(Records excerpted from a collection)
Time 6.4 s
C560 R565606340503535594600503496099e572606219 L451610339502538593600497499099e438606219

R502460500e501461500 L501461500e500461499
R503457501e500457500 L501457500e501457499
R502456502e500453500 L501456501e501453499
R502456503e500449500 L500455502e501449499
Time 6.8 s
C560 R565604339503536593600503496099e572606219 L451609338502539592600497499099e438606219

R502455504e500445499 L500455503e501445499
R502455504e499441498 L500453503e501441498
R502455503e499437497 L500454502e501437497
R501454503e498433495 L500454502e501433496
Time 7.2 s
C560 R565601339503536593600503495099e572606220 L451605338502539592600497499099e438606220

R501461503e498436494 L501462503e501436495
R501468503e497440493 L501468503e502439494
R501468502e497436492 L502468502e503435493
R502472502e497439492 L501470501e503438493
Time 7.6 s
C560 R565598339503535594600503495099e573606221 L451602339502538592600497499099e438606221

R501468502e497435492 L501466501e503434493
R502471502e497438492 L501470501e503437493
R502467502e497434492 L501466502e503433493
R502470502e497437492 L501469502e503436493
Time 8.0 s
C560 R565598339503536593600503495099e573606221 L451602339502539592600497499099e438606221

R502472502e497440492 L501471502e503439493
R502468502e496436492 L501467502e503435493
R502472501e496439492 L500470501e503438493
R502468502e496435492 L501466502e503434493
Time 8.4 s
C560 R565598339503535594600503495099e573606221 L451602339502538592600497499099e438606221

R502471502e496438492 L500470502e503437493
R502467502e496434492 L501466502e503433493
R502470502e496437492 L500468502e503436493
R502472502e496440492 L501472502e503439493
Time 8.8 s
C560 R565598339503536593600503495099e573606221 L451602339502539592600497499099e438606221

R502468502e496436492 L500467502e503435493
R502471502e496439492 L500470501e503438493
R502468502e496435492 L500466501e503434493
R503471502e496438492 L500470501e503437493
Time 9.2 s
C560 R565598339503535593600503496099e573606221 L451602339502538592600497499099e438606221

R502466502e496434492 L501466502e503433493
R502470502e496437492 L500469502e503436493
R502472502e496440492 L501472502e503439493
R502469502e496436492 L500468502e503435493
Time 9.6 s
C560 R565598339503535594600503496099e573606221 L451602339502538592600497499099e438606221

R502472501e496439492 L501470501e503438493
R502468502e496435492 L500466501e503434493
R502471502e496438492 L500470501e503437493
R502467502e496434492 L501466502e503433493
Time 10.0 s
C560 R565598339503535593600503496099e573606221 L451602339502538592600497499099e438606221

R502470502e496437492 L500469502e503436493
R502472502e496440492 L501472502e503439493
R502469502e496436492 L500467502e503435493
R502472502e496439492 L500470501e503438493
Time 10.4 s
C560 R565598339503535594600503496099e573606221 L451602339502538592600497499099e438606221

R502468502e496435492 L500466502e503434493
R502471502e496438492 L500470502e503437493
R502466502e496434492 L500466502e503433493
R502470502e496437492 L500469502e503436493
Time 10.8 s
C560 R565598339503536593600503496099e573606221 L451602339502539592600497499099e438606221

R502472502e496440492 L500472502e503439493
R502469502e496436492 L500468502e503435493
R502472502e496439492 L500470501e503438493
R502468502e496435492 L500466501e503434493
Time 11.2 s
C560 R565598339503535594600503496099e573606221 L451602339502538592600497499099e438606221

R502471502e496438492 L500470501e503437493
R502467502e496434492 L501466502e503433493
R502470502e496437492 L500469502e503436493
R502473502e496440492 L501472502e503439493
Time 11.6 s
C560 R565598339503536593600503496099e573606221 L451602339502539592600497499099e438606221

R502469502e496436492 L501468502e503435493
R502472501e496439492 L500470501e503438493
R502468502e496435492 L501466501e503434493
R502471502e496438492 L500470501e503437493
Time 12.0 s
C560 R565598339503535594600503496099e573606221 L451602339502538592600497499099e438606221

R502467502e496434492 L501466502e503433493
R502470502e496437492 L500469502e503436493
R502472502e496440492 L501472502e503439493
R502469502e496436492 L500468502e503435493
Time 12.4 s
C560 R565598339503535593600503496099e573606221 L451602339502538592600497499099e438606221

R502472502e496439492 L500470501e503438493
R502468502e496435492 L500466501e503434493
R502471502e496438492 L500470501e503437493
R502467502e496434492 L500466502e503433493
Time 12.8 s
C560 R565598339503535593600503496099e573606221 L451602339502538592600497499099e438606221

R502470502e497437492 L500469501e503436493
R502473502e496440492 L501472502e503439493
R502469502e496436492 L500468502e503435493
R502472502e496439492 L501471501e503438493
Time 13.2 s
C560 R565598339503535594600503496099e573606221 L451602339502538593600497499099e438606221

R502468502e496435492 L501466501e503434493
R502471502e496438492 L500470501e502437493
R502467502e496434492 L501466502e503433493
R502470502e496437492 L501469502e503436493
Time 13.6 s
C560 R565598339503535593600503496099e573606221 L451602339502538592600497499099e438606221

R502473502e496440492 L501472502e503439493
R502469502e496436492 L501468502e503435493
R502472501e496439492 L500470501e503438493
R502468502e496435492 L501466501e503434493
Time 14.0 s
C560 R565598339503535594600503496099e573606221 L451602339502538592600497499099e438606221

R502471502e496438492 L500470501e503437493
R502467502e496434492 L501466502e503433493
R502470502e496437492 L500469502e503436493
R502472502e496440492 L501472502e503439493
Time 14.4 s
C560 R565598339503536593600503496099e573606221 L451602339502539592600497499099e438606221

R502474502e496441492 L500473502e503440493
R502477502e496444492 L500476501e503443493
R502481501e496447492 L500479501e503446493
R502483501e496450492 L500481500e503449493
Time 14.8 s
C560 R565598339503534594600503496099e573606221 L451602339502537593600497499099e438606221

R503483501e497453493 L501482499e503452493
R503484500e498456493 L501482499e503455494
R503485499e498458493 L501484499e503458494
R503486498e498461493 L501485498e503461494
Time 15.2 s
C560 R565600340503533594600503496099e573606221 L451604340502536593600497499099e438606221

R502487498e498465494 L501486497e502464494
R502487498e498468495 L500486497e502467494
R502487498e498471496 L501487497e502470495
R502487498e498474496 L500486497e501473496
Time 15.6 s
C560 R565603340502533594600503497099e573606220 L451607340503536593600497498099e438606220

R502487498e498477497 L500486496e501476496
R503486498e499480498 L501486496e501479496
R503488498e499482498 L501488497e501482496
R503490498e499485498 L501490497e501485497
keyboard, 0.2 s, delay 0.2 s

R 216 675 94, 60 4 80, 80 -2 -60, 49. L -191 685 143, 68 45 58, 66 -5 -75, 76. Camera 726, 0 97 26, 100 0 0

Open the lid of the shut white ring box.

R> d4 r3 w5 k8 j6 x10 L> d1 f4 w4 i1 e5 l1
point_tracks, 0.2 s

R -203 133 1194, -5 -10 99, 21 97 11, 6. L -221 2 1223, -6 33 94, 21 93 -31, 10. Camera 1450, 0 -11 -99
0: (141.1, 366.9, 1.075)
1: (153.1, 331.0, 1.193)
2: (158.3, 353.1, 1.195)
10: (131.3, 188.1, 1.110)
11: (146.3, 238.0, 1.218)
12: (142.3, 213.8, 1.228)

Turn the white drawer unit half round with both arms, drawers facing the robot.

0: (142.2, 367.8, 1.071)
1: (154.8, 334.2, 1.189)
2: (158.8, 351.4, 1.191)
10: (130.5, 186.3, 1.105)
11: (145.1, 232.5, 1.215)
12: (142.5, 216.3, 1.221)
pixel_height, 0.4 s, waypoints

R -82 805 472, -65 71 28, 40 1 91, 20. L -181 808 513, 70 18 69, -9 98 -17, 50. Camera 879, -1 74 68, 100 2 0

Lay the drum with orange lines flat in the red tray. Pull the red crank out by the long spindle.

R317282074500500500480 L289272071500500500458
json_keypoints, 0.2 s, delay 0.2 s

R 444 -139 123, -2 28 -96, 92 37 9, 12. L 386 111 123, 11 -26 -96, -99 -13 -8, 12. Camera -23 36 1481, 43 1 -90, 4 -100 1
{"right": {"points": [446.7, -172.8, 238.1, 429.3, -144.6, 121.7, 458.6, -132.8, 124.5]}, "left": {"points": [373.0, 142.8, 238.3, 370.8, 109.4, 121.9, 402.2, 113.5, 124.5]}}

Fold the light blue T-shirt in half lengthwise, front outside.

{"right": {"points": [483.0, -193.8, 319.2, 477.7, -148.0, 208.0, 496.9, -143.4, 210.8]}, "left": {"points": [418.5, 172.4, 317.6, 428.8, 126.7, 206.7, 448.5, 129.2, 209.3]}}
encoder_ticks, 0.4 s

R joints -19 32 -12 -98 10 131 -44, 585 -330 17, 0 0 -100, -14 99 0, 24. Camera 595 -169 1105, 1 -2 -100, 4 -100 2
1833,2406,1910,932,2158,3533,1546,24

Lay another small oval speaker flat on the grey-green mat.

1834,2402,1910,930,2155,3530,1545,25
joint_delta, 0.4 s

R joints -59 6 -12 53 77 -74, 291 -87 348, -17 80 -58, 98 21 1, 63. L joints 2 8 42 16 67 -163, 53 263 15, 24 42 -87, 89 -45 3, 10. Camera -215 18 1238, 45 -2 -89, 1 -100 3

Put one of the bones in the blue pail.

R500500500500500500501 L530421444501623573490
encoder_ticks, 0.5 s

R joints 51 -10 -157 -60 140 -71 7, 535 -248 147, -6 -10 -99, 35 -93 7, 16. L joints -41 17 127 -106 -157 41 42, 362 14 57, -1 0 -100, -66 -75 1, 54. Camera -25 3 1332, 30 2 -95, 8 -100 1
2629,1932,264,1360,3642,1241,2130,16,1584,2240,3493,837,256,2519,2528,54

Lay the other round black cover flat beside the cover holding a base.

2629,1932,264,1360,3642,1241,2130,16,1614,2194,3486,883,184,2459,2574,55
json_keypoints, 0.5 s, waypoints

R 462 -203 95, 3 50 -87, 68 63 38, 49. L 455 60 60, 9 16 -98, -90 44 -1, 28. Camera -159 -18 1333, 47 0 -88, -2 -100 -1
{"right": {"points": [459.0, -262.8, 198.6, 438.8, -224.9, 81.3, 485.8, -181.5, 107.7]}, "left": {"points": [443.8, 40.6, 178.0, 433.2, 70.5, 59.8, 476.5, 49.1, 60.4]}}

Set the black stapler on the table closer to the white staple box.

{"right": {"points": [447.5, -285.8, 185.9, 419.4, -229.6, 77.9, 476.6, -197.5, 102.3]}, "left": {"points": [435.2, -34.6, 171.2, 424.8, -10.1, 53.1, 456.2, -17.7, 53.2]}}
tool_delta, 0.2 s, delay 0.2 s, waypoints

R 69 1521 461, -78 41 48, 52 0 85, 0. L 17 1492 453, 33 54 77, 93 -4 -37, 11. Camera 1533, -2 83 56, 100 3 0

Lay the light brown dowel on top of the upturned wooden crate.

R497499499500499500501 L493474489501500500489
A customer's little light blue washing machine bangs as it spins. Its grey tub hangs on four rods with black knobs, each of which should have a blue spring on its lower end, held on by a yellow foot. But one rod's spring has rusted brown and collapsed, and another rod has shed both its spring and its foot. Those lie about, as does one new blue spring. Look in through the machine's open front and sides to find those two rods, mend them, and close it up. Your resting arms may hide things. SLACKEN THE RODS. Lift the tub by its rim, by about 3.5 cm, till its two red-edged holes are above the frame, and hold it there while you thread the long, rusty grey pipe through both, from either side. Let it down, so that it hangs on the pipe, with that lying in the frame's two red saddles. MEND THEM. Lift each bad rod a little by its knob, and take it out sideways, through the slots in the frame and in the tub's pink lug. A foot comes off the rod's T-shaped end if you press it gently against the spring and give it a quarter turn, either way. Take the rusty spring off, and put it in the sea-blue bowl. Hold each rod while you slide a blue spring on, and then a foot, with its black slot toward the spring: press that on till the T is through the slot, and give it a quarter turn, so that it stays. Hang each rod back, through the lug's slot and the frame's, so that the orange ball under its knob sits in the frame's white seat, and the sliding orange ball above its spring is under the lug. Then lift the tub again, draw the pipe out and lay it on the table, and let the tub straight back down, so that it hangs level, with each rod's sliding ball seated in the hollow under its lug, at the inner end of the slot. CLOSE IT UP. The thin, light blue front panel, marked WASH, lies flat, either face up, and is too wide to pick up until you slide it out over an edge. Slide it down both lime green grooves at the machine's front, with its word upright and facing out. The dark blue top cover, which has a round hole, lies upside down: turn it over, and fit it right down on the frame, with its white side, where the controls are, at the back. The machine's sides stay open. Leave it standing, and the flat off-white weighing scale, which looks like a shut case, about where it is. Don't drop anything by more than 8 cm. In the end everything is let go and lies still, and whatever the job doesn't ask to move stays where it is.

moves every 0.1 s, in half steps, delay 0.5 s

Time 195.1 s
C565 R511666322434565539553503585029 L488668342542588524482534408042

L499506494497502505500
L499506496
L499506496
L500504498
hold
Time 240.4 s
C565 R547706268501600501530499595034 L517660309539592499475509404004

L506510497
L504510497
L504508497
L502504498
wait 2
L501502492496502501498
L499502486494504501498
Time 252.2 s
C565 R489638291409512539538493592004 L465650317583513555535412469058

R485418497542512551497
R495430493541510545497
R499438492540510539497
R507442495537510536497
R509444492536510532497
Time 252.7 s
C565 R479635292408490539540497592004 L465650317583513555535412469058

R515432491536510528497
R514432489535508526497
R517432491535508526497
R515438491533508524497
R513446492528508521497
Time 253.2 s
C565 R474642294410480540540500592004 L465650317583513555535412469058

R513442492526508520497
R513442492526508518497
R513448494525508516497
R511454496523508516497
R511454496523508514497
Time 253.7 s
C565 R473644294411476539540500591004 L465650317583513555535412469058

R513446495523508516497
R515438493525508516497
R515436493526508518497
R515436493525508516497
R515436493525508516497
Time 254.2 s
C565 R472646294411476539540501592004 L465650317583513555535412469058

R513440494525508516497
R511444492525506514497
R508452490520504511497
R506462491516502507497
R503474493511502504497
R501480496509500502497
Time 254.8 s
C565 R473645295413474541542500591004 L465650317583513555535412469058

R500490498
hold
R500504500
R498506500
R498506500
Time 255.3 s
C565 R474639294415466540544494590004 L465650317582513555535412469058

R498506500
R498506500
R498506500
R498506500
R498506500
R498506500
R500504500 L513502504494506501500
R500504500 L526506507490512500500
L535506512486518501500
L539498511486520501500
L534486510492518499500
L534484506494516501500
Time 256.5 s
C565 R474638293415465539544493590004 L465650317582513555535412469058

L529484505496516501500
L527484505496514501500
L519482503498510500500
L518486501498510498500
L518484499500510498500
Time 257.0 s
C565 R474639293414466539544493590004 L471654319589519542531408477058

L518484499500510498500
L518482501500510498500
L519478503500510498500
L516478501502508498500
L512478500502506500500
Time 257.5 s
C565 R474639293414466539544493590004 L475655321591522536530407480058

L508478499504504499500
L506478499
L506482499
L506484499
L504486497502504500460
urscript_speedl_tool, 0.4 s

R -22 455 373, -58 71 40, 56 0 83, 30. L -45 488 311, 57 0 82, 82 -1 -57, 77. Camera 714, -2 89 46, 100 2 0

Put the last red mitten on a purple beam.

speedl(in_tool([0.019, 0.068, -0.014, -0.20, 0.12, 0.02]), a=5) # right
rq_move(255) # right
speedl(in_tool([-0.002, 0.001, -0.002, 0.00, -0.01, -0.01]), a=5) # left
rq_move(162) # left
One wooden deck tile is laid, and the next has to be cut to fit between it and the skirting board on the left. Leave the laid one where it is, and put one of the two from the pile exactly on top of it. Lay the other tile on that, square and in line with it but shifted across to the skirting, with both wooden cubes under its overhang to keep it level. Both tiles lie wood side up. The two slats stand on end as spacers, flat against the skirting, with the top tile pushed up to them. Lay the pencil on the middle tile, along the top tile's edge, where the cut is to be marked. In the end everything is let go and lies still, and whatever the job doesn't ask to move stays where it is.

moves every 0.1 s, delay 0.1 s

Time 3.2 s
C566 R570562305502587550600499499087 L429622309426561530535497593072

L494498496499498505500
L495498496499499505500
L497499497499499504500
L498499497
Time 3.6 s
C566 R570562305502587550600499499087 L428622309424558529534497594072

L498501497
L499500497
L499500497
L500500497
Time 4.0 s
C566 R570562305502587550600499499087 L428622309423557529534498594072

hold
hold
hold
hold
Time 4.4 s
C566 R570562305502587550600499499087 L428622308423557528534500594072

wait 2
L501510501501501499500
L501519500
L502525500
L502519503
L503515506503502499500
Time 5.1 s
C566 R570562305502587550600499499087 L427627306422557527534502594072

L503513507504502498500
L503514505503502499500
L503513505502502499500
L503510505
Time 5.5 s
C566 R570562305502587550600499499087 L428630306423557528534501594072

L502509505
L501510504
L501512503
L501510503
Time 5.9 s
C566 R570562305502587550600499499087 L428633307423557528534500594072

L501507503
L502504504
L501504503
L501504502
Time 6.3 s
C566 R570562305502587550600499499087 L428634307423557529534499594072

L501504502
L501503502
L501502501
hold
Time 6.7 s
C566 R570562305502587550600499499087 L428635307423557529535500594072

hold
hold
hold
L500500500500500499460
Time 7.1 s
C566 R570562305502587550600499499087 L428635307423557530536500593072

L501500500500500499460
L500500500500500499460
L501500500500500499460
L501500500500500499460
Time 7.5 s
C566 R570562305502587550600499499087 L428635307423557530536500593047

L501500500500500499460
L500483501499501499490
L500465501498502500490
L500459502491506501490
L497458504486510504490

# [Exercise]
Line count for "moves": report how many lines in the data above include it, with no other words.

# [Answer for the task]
2